При Павленке контакты с чиновниками были вначале и в конце, но бывали и длительные периоды, когда они были там, в Москве или в Киеве, а ты на съемке. А так он здесь, в Одессе, и я поняла, что это будет ад, что он все время будет рядом и будет меня мучить. Понимаете? И поэтому мне пришлось с ним поссориться. Хотя это крах для меня всяческий: материальный, моральный, творческий. И они уехали. Потом Рената мне позвонила и дрожащим голосом говорила: "Я так люблю вас, Кира, и Сашу люблю, но Саша то, а вы то..." Я говорю: "Ну и что же вы хотите?" Она: "Все хотят, чтобы вы работали, и я буду для вас что-то искать". Я говорю: "Ну ладно, спасибо, что позвонили. Я очень рада слышать ваш голос". На этом мы... больше не общаемся.
Всякая история должна иметь начало, середину и конец. Люди ведь сходятся какой-то своей общностью, потом они начинают открываться другими свойствами, которые их ставят в определенные разлучающие ситуации. И потом, мне кажется, ей самой надо снимать. Получится, не получится — не важно, она ведь прекрасный сценарист, попробовать нужно. В общем, это нормальный ход вещей, у меня нет никаких претензий. Я понимаю все, что с ней происходит и произошло. Но и со мной что происходит и произошло — я тоже все понимаю.
— Антипов — типичный продюсер?
— Что Антипов? Ко всякому человеку, который может достать деньги, я испытываю, не смейтесь, культовое отношение. Точно так же я отношусь к операторам, я их просто боготворю, им доступно то, что недоступно мне,— техника превращения реальности в призрак, то есть фиксации на пленке. Так же я отношусь к продюсерам. И если даже он мне противен потому, что так поступил, ну и что из этого?

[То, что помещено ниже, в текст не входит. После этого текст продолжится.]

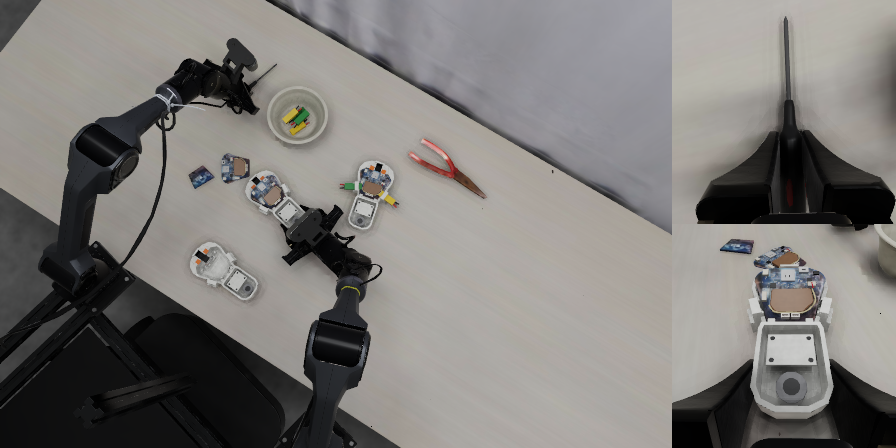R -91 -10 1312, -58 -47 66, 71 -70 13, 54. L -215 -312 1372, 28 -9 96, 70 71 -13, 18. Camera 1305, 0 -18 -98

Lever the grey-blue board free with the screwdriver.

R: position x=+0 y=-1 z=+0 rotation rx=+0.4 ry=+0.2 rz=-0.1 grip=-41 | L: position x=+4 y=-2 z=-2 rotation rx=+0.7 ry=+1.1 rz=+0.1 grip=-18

— Этот сценарий был связан с "Тремя историями"?
— Да, ведь на самом деле историй было написано больше. И мы решили объединить еще две истории и сделать из них фильм. Две женщины, две убийцы, одна как бы добрая, другая злая, злая — Фаина, добрая — Клавдия.
— Это Рената должна была играть и кто-то другой?
— Да, и кто-то другой.
— Очень жалко.
— Ну, сейчас я как бы уже другим занимаюсь.
— Чем, если не секрет?
— А одной из этих историй. Мы удлинили ее.
— И нашли возможности реализовать?
— Здесь, в Киеве, я встретилась с одним продюсером, и еще есть другая, московская женщина. Об этом пока не хочется говорить, потому что фильм не запущен, нет окончательной веры, хотя все вроде говорят: "Да, да". Фильм собирались запустить уже в июле, но не получилось, а потом пошел кризис. Так что все это еще не происходит в реальности. Больше такие... хорошие разговоры. Посмотрим.